Wayne Rooney (Everton to Man Utd, Aug 2004)

Rooney was still only 18 when he left Everton for Man Utd, but the teenager was already on the path to stardom.

His two seasons in the Everton first team had marked himself out as a generational talent, and it was no surprise when he departed for a reported £20m in what was then the highest fee paid for a player aged under 20.

Over 13 years at United, he scored 183 Premier League goals – only Harry Kane (Spurs) and Mohamed Salah (Liverpool) have more for one club. He also won the title five times.

Raheem Sterling (Liverpool to Man City, July 2015)

Having won the Golden Boy award in 2014, Sterling looked destined for greatness at Liverpool only for a protracted contract dispute to overshadow the second half of what would prove to be his final season at the club.

Sterling eventually left for Man City, who reportedly paid a then English record £44m. It took a while for him to truly make his mark at the Etihad Stadium, but he flourished under Pep Guardiola, scoring 91 goals in 225 Premier League appearances for the club, lifting the title four times.

Alexis Sanchez (Arsenal to Man Utd, Jan 2018)

It is not often that a transfer takes place in a pure player-for-player swap deal where no money exchanges hands, but that is precisely what happened when Sanchez left Arsenal for Man Utd and Henrikh Mkhitaryan went the opposite way.

Sanchez had achieved notable success over three-and-a-half years in north London, while Mkhitaryan had not made much of an impact during an 18-month stint at Old Trafford.
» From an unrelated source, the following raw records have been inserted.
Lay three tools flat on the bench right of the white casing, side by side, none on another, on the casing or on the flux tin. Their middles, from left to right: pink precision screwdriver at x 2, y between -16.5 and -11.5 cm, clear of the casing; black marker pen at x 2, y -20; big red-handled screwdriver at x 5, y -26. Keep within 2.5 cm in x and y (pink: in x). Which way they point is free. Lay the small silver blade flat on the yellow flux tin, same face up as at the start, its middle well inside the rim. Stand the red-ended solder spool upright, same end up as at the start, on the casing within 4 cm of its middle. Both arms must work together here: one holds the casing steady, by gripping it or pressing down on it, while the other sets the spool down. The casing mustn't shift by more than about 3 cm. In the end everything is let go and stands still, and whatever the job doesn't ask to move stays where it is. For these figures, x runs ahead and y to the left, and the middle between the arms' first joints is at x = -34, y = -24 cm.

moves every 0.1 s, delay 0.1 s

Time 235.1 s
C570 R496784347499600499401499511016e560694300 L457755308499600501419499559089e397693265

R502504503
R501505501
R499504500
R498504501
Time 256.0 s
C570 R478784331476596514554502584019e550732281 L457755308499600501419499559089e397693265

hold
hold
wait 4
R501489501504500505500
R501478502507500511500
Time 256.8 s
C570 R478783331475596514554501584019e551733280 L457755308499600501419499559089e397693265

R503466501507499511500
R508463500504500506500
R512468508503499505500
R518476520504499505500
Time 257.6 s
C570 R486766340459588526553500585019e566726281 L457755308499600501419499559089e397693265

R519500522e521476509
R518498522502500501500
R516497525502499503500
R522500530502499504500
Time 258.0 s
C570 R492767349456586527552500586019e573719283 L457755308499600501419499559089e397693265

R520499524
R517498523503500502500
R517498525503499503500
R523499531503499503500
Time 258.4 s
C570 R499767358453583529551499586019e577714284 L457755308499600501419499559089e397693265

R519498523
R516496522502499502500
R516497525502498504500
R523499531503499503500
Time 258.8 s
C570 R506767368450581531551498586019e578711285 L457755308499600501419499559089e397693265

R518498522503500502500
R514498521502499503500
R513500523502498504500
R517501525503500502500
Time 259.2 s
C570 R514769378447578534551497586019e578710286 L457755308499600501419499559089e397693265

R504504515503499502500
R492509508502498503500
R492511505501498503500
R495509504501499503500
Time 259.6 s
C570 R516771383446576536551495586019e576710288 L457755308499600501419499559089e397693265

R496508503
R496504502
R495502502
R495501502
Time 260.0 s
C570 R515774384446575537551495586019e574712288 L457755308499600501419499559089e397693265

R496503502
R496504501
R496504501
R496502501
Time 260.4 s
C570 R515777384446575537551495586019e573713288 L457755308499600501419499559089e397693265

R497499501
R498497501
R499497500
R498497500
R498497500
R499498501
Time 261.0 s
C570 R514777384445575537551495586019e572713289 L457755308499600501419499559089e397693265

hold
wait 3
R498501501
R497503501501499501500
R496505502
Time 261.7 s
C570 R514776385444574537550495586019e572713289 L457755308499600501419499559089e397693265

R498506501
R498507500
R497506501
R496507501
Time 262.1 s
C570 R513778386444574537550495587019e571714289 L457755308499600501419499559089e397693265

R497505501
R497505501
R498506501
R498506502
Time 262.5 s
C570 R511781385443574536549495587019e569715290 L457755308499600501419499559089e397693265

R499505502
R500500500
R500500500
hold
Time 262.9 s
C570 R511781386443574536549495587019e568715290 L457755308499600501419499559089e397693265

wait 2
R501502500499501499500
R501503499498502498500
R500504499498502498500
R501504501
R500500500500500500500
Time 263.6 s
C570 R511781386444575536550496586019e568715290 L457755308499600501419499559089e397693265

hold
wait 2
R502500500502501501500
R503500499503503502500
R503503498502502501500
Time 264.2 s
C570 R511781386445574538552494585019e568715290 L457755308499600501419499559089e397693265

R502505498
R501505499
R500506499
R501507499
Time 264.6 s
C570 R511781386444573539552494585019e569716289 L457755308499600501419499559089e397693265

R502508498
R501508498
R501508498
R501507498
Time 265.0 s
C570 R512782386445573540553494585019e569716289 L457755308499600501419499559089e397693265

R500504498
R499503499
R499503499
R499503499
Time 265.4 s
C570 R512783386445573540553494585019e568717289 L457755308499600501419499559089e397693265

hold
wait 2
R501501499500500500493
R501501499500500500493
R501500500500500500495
The swap did little for either club. Hopes were high for Sanchez – who was memorably unveiled with a video of him playing the piano at Old Trafford – but the Chilean failed to replicate his best for the Red Devils, scoring a mere three times in 32 Premier League appearances.

Mkhitaryan fared little better and both ended up leaving on free transfers.

Rio Ferdinand (Leeds to Man Utd, July 2002)

Just 20 months after shelling out a British record fee for Ferdinand, Leeds United then received another record amount – reported to be just shy of £30m – to sell the centre-back to Manchester United.

The move was reportedly dictated by Leeds’ financial situation, although Ferdinand later revealed he sat in the chairman’s office for almost six hours to force the deal through.

Ferdinand would become a club legend at Old Trafford, serving as captain, playing close to 500 matches in all competitions, and winning six Premier League titles.

Sol Campbell (Spurs to Arsenal, July 2001)

In a crowded field, few transfers have caused as much anger and upset as Campbell’s move from Spurs to arch-rivals Arsenal in the summer of 2001.

With his contract expired at White Hart Lane, the Spurs captain’s switch to Arsene Wenger’s side came as an enormous shock, with no inkling that it was about to take place. Yet it paid off for the centre-back, who won two Premier League titles and three FA Cups in the five seasons he spent at Highbury.

The legacy of the move remains to this day, with Spurs fans’ fury as vehement as it was more than two decades ago.

Frank Lampard (West Ham to Chelsea, June 2001)

Lampard had followed in the footsteps of his father, Frank senior, by joining West Ham’s youth team and working his way through to the first team. But he always wanted to escape his dad's shadow.

Chelsea provided that opportunity when they signed him just before his 23rd birthday and they reaped the rewards in abundance.

During a superlative Chelsea career, Lampard reached double figures in 10 successive seasons and made 429 Premier League appearances, winning three league titles whilst emerging as one of the Premier League’s greatest players ever.

Andrew Cole (Newcastle to Man Utd, Jan 1995)

Cole took the Premier League by storm in his first season in the competition, claiming the Golden Boot with 34 goals for Newcastle.

Yet six months into the following campaign, Newcastle manager Kevin Keegan stood on the steps outside St James’ Park explaining why he had suddenly been sold to Man Utd in a transfer that stunned English football.

He helped his new club win the Premier League in his first season and was part of a hugely successful Man Utd side that were crowned English champions in five of the eight years he spent there. Cole finished with 93 goals in 195 Premier League matches during his time at Old Trafford.